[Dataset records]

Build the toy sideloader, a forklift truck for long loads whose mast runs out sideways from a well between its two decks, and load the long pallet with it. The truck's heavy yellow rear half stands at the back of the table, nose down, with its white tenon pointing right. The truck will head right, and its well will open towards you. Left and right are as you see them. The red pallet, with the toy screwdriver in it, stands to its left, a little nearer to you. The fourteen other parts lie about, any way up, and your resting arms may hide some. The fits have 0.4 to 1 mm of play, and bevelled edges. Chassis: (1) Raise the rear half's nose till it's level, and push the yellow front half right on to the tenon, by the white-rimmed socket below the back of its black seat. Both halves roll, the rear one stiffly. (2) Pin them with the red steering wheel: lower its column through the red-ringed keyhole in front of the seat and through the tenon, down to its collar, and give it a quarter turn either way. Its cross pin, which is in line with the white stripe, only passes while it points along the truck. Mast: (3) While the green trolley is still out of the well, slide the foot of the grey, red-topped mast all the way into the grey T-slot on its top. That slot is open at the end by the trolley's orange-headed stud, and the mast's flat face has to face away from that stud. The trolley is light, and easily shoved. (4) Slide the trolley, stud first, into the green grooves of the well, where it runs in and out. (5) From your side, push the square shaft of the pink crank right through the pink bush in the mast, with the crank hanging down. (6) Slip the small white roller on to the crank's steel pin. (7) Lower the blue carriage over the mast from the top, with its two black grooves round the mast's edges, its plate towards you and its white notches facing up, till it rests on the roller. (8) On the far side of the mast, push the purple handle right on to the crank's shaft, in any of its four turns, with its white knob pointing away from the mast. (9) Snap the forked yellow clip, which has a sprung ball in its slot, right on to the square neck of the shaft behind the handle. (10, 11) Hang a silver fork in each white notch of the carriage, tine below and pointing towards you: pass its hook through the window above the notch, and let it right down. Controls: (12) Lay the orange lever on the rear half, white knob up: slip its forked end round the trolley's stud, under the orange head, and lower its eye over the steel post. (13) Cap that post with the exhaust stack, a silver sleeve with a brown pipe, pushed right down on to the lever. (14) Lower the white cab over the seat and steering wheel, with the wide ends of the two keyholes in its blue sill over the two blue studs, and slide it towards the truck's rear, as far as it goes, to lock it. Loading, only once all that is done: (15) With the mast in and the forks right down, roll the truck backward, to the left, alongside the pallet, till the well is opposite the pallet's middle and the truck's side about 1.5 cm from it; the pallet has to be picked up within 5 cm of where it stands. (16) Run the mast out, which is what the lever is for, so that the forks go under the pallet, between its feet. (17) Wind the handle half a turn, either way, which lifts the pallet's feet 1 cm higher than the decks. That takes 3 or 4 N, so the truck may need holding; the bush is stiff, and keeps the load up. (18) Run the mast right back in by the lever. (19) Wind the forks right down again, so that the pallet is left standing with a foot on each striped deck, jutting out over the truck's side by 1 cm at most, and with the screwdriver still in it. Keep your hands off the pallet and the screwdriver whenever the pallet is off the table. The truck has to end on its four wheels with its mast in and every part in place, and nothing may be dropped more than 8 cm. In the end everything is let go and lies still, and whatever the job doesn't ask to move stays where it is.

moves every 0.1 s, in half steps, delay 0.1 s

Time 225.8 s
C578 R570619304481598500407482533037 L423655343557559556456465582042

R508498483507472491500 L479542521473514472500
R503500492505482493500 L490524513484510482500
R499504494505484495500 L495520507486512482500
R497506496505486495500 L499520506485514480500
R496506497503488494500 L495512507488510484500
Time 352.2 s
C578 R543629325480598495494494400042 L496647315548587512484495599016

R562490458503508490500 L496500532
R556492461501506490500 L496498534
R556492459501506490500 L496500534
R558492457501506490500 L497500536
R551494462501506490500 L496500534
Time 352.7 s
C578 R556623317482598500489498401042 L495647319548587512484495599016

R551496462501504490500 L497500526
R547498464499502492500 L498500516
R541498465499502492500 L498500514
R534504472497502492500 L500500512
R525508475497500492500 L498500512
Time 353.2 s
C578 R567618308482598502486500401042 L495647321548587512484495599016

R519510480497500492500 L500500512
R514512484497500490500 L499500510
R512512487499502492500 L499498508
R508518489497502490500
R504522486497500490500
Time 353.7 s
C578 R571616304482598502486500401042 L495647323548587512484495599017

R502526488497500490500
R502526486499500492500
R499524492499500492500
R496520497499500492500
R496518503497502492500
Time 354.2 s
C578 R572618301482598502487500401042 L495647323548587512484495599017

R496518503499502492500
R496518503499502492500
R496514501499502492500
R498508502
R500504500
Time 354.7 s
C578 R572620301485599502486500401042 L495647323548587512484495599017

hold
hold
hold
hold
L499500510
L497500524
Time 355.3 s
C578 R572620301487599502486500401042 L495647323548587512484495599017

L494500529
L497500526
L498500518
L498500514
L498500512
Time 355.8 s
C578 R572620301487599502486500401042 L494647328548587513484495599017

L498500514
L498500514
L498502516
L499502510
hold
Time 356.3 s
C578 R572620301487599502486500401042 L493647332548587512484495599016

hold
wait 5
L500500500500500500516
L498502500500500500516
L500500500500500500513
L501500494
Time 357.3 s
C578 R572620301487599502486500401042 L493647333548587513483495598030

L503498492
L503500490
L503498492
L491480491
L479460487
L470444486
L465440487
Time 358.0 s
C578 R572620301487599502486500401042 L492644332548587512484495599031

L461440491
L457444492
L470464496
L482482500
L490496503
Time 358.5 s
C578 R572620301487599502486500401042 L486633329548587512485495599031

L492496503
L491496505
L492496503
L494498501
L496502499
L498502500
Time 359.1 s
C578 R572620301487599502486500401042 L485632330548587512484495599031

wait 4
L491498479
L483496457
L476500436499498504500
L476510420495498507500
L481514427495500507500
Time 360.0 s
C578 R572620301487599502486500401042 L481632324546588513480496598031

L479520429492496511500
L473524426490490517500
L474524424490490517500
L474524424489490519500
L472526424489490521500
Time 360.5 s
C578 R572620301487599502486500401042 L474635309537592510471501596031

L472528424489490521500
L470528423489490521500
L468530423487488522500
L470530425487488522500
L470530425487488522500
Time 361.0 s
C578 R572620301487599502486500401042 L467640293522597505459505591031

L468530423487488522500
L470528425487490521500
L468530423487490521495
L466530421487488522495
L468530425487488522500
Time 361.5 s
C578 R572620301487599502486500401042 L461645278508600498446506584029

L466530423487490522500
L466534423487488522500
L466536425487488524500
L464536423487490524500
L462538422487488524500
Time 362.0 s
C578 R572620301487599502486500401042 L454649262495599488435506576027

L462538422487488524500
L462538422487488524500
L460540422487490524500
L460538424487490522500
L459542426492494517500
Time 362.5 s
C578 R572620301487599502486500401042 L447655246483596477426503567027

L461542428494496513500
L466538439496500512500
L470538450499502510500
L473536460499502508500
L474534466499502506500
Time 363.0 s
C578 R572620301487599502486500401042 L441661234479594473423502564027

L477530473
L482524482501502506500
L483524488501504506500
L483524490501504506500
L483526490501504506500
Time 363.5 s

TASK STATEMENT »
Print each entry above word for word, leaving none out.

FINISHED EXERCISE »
Build the toy sideloader, a forklift truck for long loads whose mast runs out sideways from a well between its two decks, and load the long pallet with it. The truck's heavy yellow rear half stands at the back of the table, nose down, with its white tenon pointing right. The truck will head right, and its well will open towards you. Left and right are as you see them. The red pallet, with the toy screwdriver in it, stands to its left, a little nearer to you. The fourteen other parts lie about, any way up, and your resting arms may hide some. The fits have 0.4 to 1 mm of play, and bevelled edges. Chassis: (1) Raise the rear half's nose till it's level, and push the yellow front half right on to the tenon, by the white-rimmed socket below the back of its black seat. Both halves roll, the rear one stiffly. (2) Pin them with the red steering wheel: lower its column through the red-ringed keyhole in front of the seat and through the tenon, down to its collar, and give it a quarter turn either way. Its cross pin, which is in line with the white stripe, only passes while it points along the truck. Mast: (3) While the green trolley is still out of the well, slide the foot of the grey, red-topped mast all the way into the grey T-slot on its top. That slot is open at the end by the trolley's orange-headed stud, and the mast's flat face has to face away from that stud. The trolley is light, and easily shoved. (4) Slide the trolley, stud first, into the green grooves of the well, where it runs in and out. (5) From your side, push the square shaft of the pink crank right through the pink bush in the mast, with the crank hanging down. (6) Slip the small white roller on to the crank's steel pin. (7) Lower the blue carriage over the mast from the top, with its two black grooves round the mast's edges, its plate towards you and its white notches facing up, till it rests on the roller. (8) On the far side of the mast, push the purple handle right on to the crank's shaft, in any of its four turns, with its white knob pointing away from the mast. (9) Snap the forked yellow clip, which has a sprung ball in its slot, right on to the square neck of the shaft behind the handle. (10, 11) Hang a silver fork in each white notch of the carriage, tine below and pointing towards you: pass its hook through the window above the notch, and let it right down. Controls: (12) Lay the orange lever on the rear half, white knob up: slip its forked end round the trolley's stud, under the orange head, and lower its eye over the steel post. (13) Cap that post with the exhaust stack, a silver sleeve with a brown pipe, pushed right down on to the lever. (14) Lower the white cab over the seat and steering wheel, with the wide ends of the two keyholes in its blue sill over the two blue studs, and slide it towards the truck's rear, as far as it goes, to lock it. Loading, only once all that is done: (15) With the mast in and the forks right down, roll the truck backward, to the left, alongside the pallet, till the well is opposite the pallet's middle and the truck's side about 1.5 cm from it; the pallet has to be picked up within 5 cm of where it stands. (16) Run the mast out, which is what the lever is for, so that the forks go under the pallet, between its feet. (17) Wind the handle half a turn, either way, which lifts the pallet's feet 1 cm higher than the decks. That takes 3 or 4 N, so the truck may need holding; the bush is stiff, and keeps the load up. (18) Run the mast right back in by the lever. (19) Wind the forks right down again, so that the pallet is left standing with a foot on each striped deck, jutting out over the truck's side by 1 cm at most, and with the screwdriver still in it. Keep your hands off the pallet and the screwdriver whenever the pallet is off the table. The truck has to end on its four wheels with its mast in and every part in place, and nothing may be dropped more than 8 cm. In the end everything is let go and lies still, and whatever the job doesn't ask to move stays where it is.

moves every 0.1 s, in half steps, delay 0.1 s

Time 225.8 s
C578 R570619304481598500407482533037 L423655343557559556456465582042

R508498483507472491500 L479542521473514472500
R503500492505482493500 L490524513484510482500
R499504494505484495500 L495520507486512482500
R497506496505486495500 L499520506485514480500
R496506497503488494500 L495512507488510484500
Time 352.2 s
C578 R543629325480598495494494400042 L496647315548587512484495599016

R562490458503508490500 L496500532
R556492461501506490500 L496498534
R556492459501506490500 L496500534
R558492457501506490500 L497500536
R551494462501506490500 L496500534
Time 352.7 s
C578 R556623317482598500489498401042 L495647319548587512484495599016

R551496462501504490500 L497500526
R547498464499502492500 L498500516
R541498465499502492500 L498500514
R534504472497502492500 L500500512
R525508475497500492500 L498500512
Time 353.2 s
C578 R567618308482598502486500401042 L495647321548587512484495599016

R519510480497500492500 L500500512
R514512484497500490500 L499500510
R512512487499502492500 L499498508
R508518489497502490500
R504522486497500490500
Time 353.7 s
C578 R571616304482598502486500401042 L495647323548587512484495599017

R502526488497500490500
R502526486499500492500
R499524492499500492500
R496520497499500492500
R496518503497502492500
Time 354.2 s
C578 R572618301482598502487500401042 L495647323548587512484495599017

R496518503499502492500
R496518503499502492500
R496514501499502492500
R498508502
R500504500
Time 354.7 s
C578 R572620301485599502486500401042 L495647323548587512484495599017

hold
hold
hold
hold
L499500510
L497500524
Time 355.3 s
C578 R572620301487599502486500401042 L495647323548587512484495599017

L494500529
L497500526
L498500518
L498500514
L498500512
Time 355.8 s
C578 R572620301487599502486500401042 L494647328548587513484495599017

L498500514
L498500514
L498502516
L499502510
hold
Time 356.3 s
C578 R572620301487599502486500401042 L493647332548587512484495599016

hold
wait 5
L500500500500500500516
L498502500500500500516
L500500500500500500513
L501500494
Time 357.3 s
C578 R572620301487599502486500401042 L493647333548587513483495598030

L503498492
L503500490
L503498492
L491480491
L479460487
L470444486
L465440487
Time 358.0 s
C578 R572620301487599502486500401042 L492644332548587512484495599031

L461440491
L457444492
L470464496
L482482500
L490496503
Time 358.5 s
C578 R572620301487599502486500401042 L486633329548587512485495599031

L492496503
L491496505
L492496503
L494498501
L496502499
L498502500
Time 359.1 s
C578 R572620301487599502486500401042 L485632330548587512484495599031

wait 4
L491498479
L483496457
L476500436499498504500
L476510420495498507500
L481514427495500507500
Time 360.0 s
C578 R572620301487599502486500401042 L481632324546588513480496598031

L479520429492496511500
L473524426490490517500
L474524424490490517500
L474524424489490519500
L472526424489490521500
Time 360.5 s
C578 R572620301487599502486500401042 L474635309537592510471501596031

L472528424489490521500
L470528423489490521500
L468530423487488522500
L470530425487488522500
L470530425487488522500
Time 361.0 s
C578 R572620301487599502486500401042 L467640293522597505459505591031

L468530423487488522500
L470528425487490521500
L468530423487490521495
L466530421487488522495
L468530425487488522500
Time 361.5 s
C578 R572620301487599502486500401042 L461645278508600498446506584029

L466530423487490522500
L466534423487488522500
L466536425487488524500
L464536423487490524500
L462538422487488524500
Time 362.0 s
C578 R572620301487599502486500401042 L454649262495599488435506576027

L462538422487488524500
L462538422487488524500
L460540422487490524500
L460538424487490522500
L459542426492494517500
Time 362.5 s
C578 R572620301487599502486500401042 L447655246483596477426503567027

L461542428494496513500
L466538439496500512500
L470538450499502510500
L473536460499502508500
L474534466499502506500
Time 363.0 s
C578 R572620301487599502486500401042 L441661234479594473423502564027

L477530473
L482524482501502506500
L483524488501504506500
L483524490501504506500
L483526490501504506500
Time 363.5 s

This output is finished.